Oui, j’avais 11 ans et j’étais en Suisse, ce qui est déjà une bulle en soi. Mais j’étais en plus en pensionnat et j’étais donc littéralement sous deux cloches. Je n’ai ainsi pas entendu parler de Mai 68 à l’époque, et j’ignorais aussi qu’il y avait eu la Seconde Guerre mondiale. Je ne savais absolument rien car, dans les pensionnats, on nous apprenait juste l’histoire suisse. Finalement, j’ai tout appris d’un coup en venant à Paris, à l’âge de 20 ans, dix ans après Mai 68 : l’histoire de France, l’histoire du monde… J’ai pendant longtemps eu un peu honte de cette incroyable ignorance politique, mais ensuite plus du tout.
À propos d’apprentissage, à quand remonte votre découverte du métier d’actrice ?
Je suis née en Suisse, et mon enfance s’est située dans une forme de déplacement perpétuel. Je changeais beaucoup d’école, d’amis et n’établissais pas de liens particuliers avec les gens. Mais je prenais des cours de théâtre parce que ma mère m’y avait inscrite. Cela dit, j’aimais encore plus dessiner et peindre. J’ai en fait deux personnalités artistiques.
Puis j’ai fait les Arts Déco à Genève. Vers mes 10 ans, mon oncle Thierry Vernet [peintre et illustrateur suisse, ndlr], qui était le compagnon de route de Nicolas Bouvier [écrivain et photographe suisse, ndlr], faisait les décors d’une pièce à la Comédie de Genève, avec Germaine Montero, grande comédienne brechtienne de l’époque. Elle cherchait une petite fille, et je me suis retrouvée à 10 ans sur scène avec une troupe de femmes.
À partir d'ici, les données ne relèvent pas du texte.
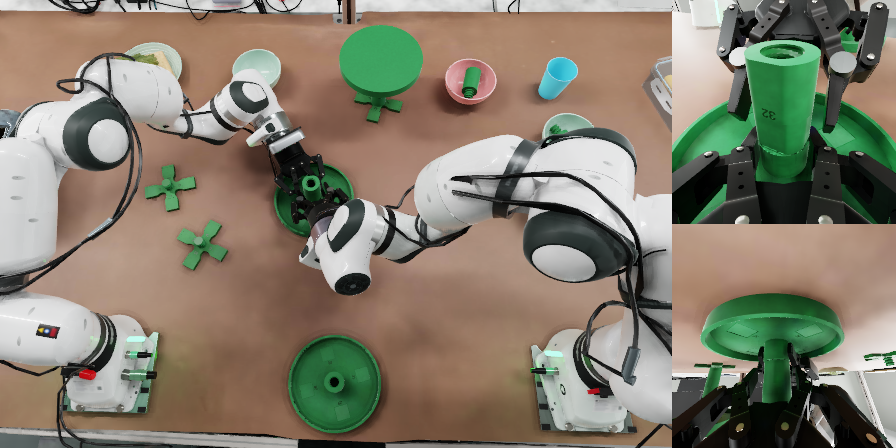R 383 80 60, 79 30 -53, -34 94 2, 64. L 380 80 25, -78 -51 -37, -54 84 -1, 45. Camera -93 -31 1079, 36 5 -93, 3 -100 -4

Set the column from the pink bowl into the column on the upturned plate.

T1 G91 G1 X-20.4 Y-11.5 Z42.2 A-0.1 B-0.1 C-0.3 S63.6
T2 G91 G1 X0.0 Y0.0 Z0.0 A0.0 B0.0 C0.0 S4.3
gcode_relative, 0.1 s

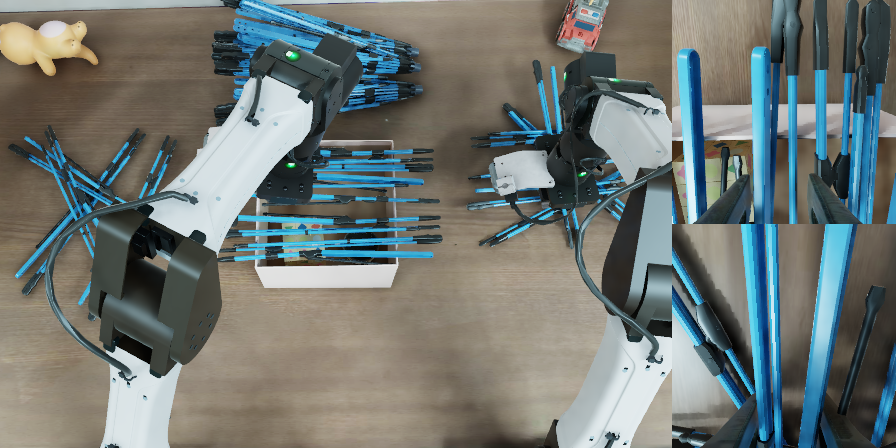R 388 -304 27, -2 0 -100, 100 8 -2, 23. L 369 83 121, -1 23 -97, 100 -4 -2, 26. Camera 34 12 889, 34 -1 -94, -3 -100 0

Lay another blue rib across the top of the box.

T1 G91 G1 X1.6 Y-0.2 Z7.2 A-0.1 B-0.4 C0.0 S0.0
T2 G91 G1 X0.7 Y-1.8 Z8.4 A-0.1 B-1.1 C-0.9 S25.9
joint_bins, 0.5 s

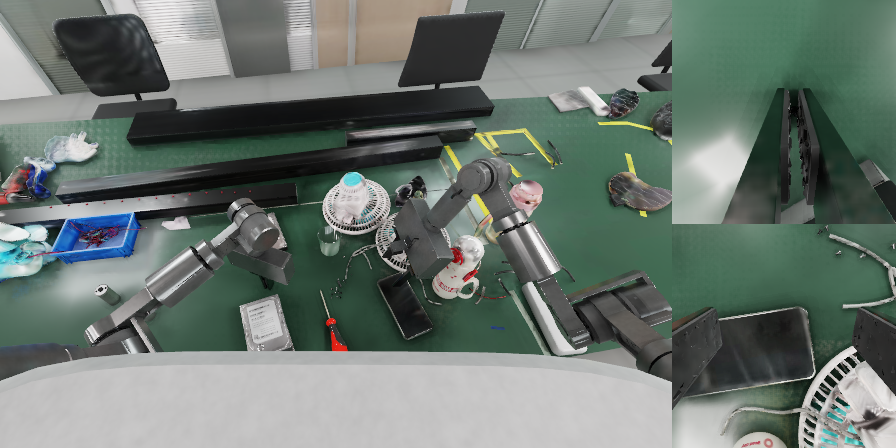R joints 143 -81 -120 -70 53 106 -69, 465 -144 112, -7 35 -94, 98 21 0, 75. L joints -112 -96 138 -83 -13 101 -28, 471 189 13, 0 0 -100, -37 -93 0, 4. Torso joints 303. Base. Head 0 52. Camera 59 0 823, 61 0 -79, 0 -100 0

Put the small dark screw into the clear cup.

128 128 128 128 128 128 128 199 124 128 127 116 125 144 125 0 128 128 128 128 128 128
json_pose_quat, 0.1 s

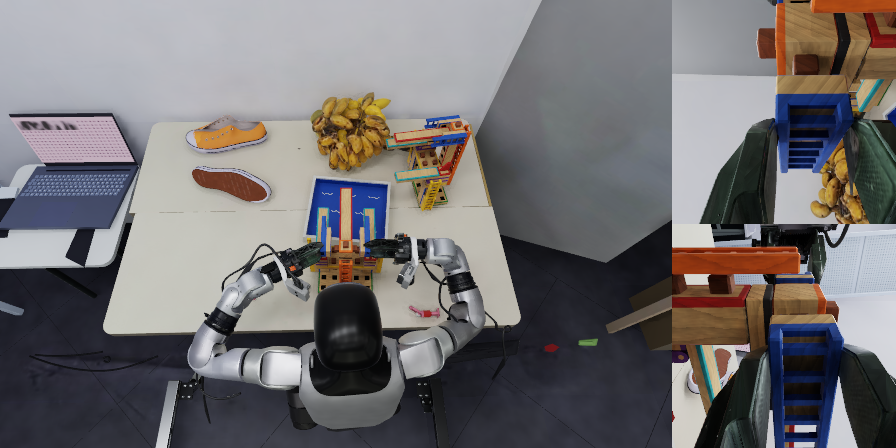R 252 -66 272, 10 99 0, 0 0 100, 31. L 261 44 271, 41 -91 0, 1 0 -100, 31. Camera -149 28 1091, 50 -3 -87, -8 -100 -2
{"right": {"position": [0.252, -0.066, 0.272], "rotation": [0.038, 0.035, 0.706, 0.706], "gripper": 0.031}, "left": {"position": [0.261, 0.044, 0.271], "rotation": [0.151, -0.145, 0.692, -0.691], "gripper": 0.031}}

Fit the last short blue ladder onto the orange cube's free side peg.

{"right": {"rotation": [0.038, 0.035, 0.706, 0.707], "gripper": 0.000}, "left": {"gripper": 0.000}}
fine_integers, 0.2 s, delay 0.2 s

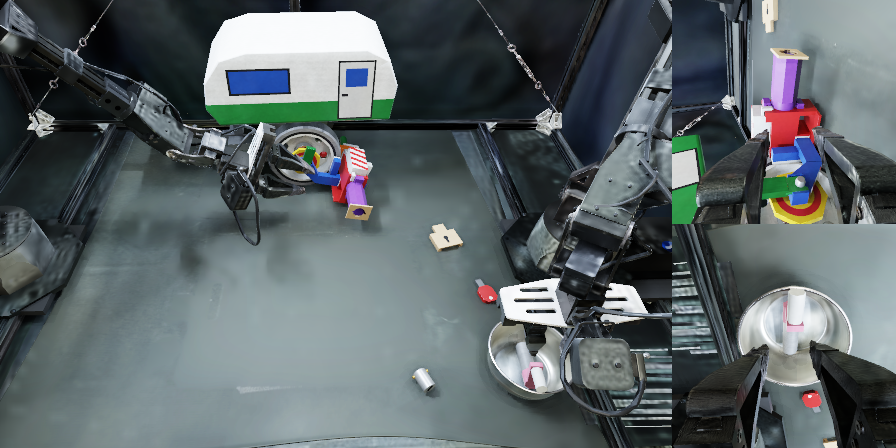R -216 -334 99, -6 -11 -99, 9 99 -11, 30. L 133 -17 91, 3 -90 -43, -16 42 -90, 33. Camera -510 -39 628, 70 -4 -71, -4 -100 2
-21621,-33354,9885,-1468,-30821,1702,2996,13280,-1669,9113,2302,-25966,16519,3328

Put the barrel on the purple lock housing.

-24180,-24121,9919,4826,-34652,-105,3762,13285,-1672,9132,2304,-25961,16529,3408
C’est un souvenir qui m’a marquée.
La question des origines est centrale dans La Cache, qui suit une famille juive, originaire d’Odessa. Quelles sont les vôtres ?
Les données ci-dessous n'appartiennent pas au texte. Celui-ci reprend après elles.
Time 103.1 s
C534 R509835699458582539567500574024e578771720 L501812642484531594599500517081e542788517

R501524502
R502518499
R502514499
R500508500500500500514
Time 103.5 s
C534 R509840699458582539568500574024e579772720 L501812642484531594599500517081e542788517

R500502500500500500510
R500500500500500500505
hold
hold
Mes parents étaient suisses, mais ma mère était d’origine française par son père, qui était savoyard. Mon père est mort quand j’avais à peine deux mois. Il était architecte et aviateur et il est mort en avion, dans un appareil qu’il conduisait lui-même. Ma mère était femme au foyer et a épousé mon parrain. J’ai donc été élevée par mon beau-père, et ce fut extraordinaire d’avoir cet homme d’une telle grandeur d’âme dans ma vie. Chaque fois qu’un film parle de la gloire des beaux-pères, comme Le Roman de Jim [film des frères Larrieu sorti en 2024, ndlr], je suis bouleversée.
Comment le cinéma s’est-il invité dans votre carrière ? Vous êtes par exemple apparue dès 1984 dans Boy Meets Girl, le premier film de Leos Carax…
Oui, mais le théâtre m’a empêchée de vraiment le faire. Le film est resté dans ma filmographie car j’y fais une figuration, mais je devais au départ avoir un rôle plus important. Sauf que ma metteuse en scène de l’époque m’a dit que je ne pouvais pas m’absenter une semaine pour un film. Je ne connaissais pas Carax et, durant notre première rencontre, je parlais d’abord à son assistant en croyant que c’était le metteur en scène.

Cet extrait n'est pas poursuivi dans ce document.